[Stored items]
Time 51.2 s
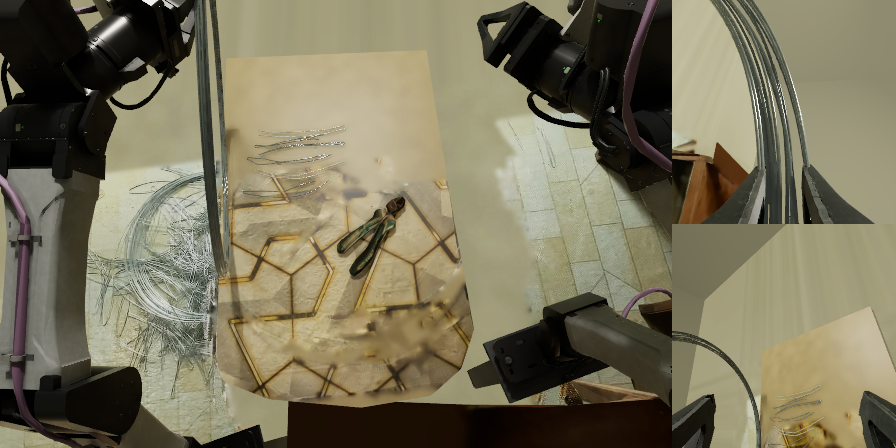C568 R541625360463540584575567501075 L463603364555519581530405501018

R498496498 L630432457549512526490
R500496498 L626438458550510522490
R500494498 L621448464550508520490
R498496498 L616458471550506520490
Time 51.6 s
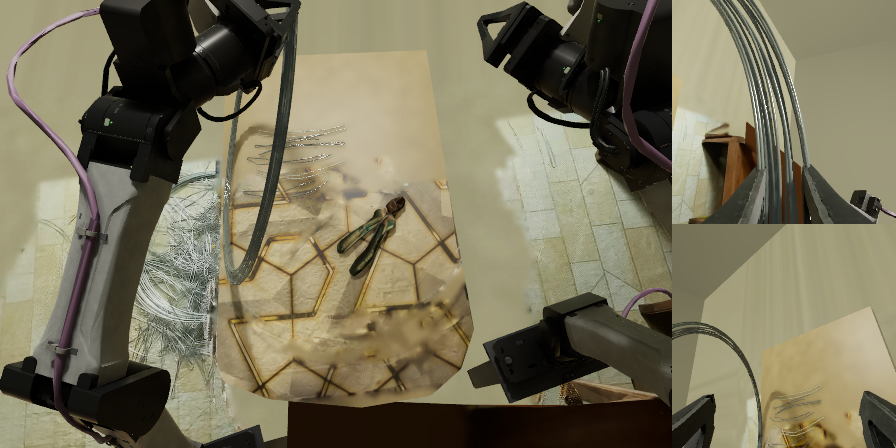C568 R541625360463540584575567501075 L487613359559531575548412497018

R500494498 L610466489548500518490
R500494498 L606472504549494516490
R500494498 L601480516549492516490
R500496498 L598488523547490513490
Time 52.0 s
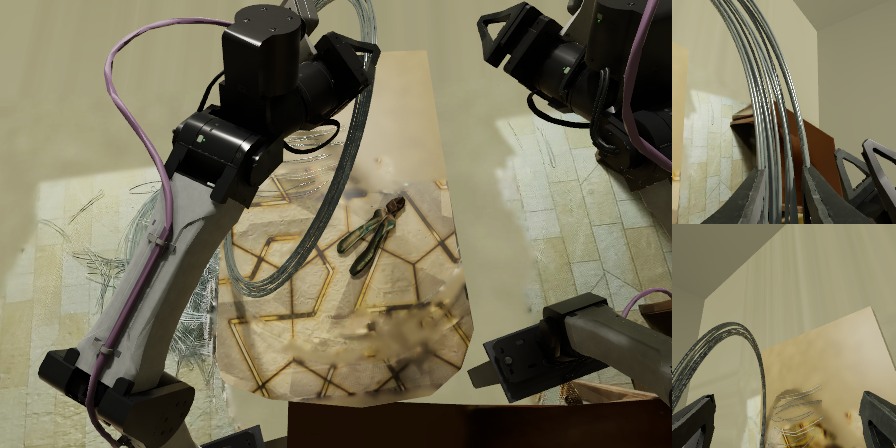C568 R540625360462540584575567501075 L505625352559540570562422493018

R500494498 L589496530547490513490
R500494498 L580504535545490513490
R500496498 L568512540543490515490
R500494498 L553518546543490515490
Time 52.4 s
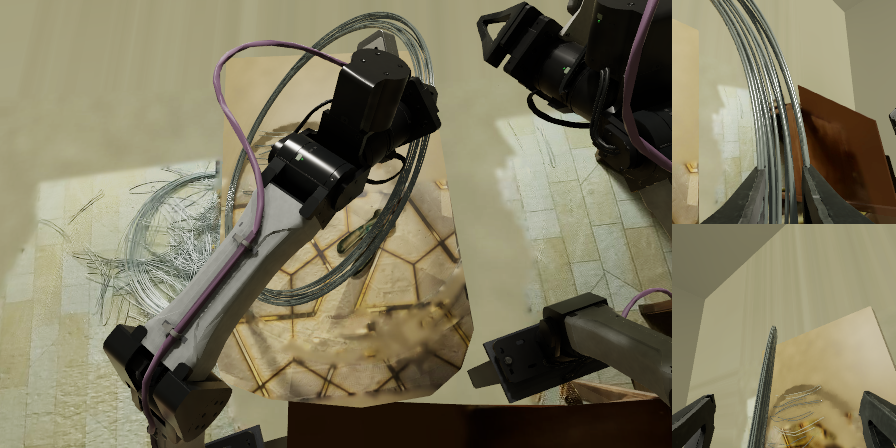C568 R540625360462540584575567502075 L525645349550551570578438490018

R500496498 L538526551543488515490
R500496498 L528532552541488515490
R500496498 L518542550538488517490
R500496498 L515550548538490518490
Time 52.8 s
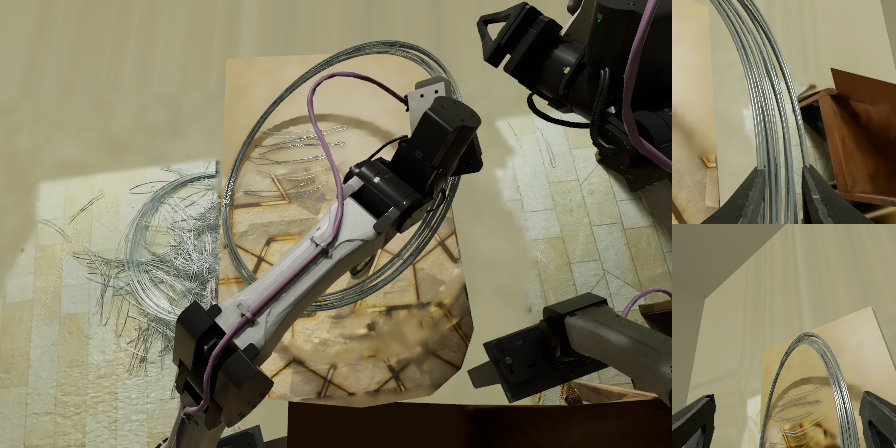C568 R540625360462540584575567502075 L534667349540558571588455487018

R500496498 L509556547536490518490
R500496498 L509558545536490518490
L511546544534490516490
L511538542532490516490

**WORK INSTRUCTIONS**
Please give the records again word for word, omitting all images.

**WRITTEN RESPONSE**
Time 51.2 s
C568 R541625360463540584575567501075 L463603364555519581530405501018

R498496498 L630432457549512526490
R500496498 L626438458550510522490
R500494498 L621448464550508520490
R498496498 L616458471550506520490
Time 51.6 s
C568 R541625360463540584575567501075 L487613359559531575548412497018

R500494498 L610466489548500518490
R500494498 L606472504549494516490
R500494498 L601480516549492516490
R500496498 L598488523547490513490
Time 52.0 s
C568 R540625360462540584575567501075 L505625352559540570562422493018

R500494498 L589496530547490513490
R500494498 L580504535545490513490
R500496498 L568512540543490515490
R500494498 L553518546543490515490
Time 52.4 s
C568 R540625360462540584575567502075 L525645349550551570578438490018

R500496498 L538526551543488515490
R500496498 L528532552541488515490
R500496498 L518542550538488517490
R500496498 L515550548538490518490
Time 52.8 s
C568 R540625360462540584575567502075 L534667349540558571588455487018

R500496498 L509556547536490518490
R500496498 L509558545536490518490
L511546544534490516490
L511538542532490516490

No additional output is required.